Limitations (as stated by authors)

  • The model assumes no subclonal drivers at observable cell frequencies. Tumors with ongoing selection (e.g., CLL with subclonal drivers) are not well-described.
  • Loss of heterozygosity (LOH) is not modeled. LOH rates in non-CIN tumors are low enough (~10^−6 per division) that results should still hold; CIN tumors with high LOH rates require separate treatment.
  • Driver mutations appearing during clonal expansion are not considered.
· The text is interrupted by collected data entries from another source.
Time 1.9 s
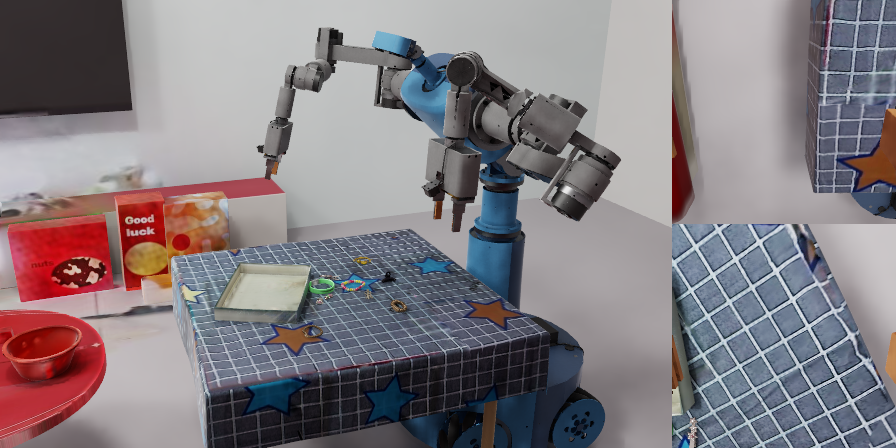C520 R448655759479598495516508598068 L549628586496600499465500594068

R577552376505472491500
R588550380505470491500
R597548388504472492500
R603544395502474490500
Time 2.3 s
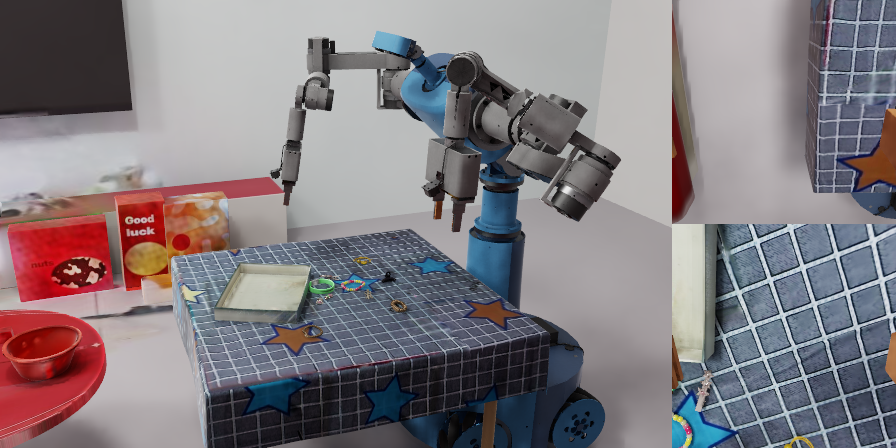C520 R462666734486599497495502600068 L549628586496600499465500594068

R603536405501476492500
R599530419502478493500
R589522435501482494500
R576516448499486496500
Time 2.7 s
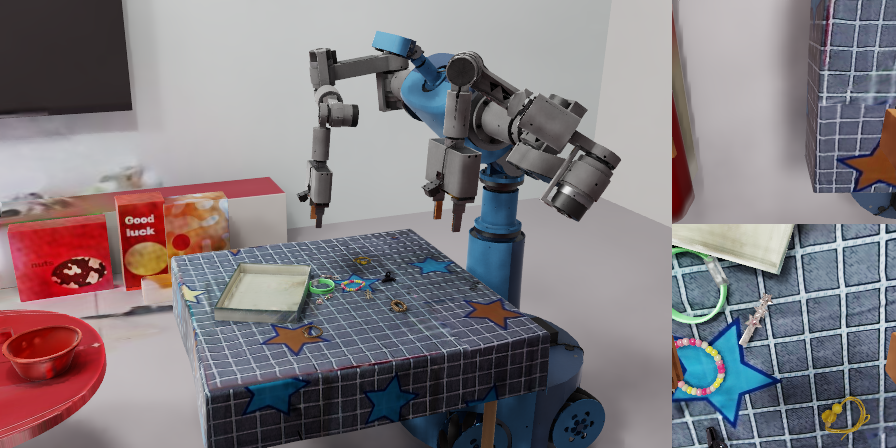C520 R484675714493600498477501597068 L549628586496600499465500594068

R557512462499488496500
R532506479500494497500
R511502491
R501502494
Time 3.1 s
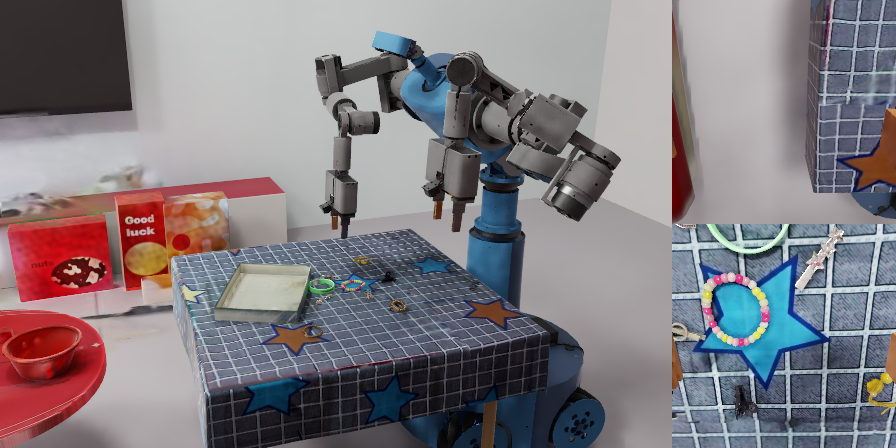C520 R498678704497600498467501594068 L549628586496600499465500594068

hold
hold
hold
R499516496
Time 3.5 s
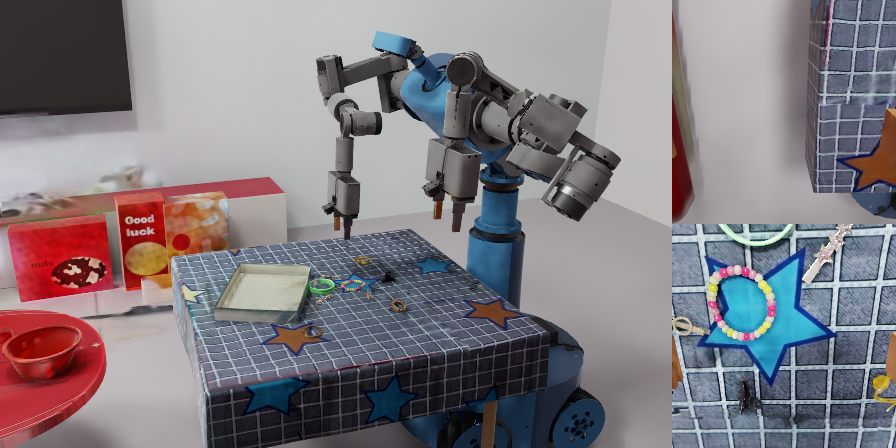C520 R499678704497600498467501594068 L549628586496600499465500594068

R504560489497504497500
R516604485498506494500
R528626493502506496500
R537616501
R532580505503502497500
The model applies to neutral evolution during clonal expansion — relevant for metastases and some primary tumors but not for tumors undergoing selection.
  • Spatial constraints are not modeled in this paper (a spatial version exists in Waclaw et al., 2015).
  • The model does not explicitly model the stem cell hierarchy; however, the authors argue that mutations observable above 0.1–1% frequency will be those in the stem cell population, which behaves as described.
  • Plateau phases after clonal expansion may alter frequencies. In the large-time limit, old mutations either fix or go extinct; new mutations during the plateau are generally not at observable frequencies if the population size is ≥10

Relevance to Clonal Evolution

This paper provides the mathematical foundation for interpreting passenger mutation frequency spectra as a window into tumor growth dynamics. It shows that the death-birth ratio δ is as important as the mutation rate in determining the observed VAF distribution — a finding that directly impacts how neutrality tests (such as the 1/f test) should be calibrated. The insight that clonal passenger mutations accumulate during expansion, not all in the first cell, refines the interpretation of truncal mutations in phylogenetic reconstruction. The tree-shape result (star vs linear as a function of δ) provides a theoretical null model against which observed phylogenies can be compared. This paper extends the Bozic 2010 driver-passenger model to the full passenger frequency spectrum and connects it directly to observable sequencing data.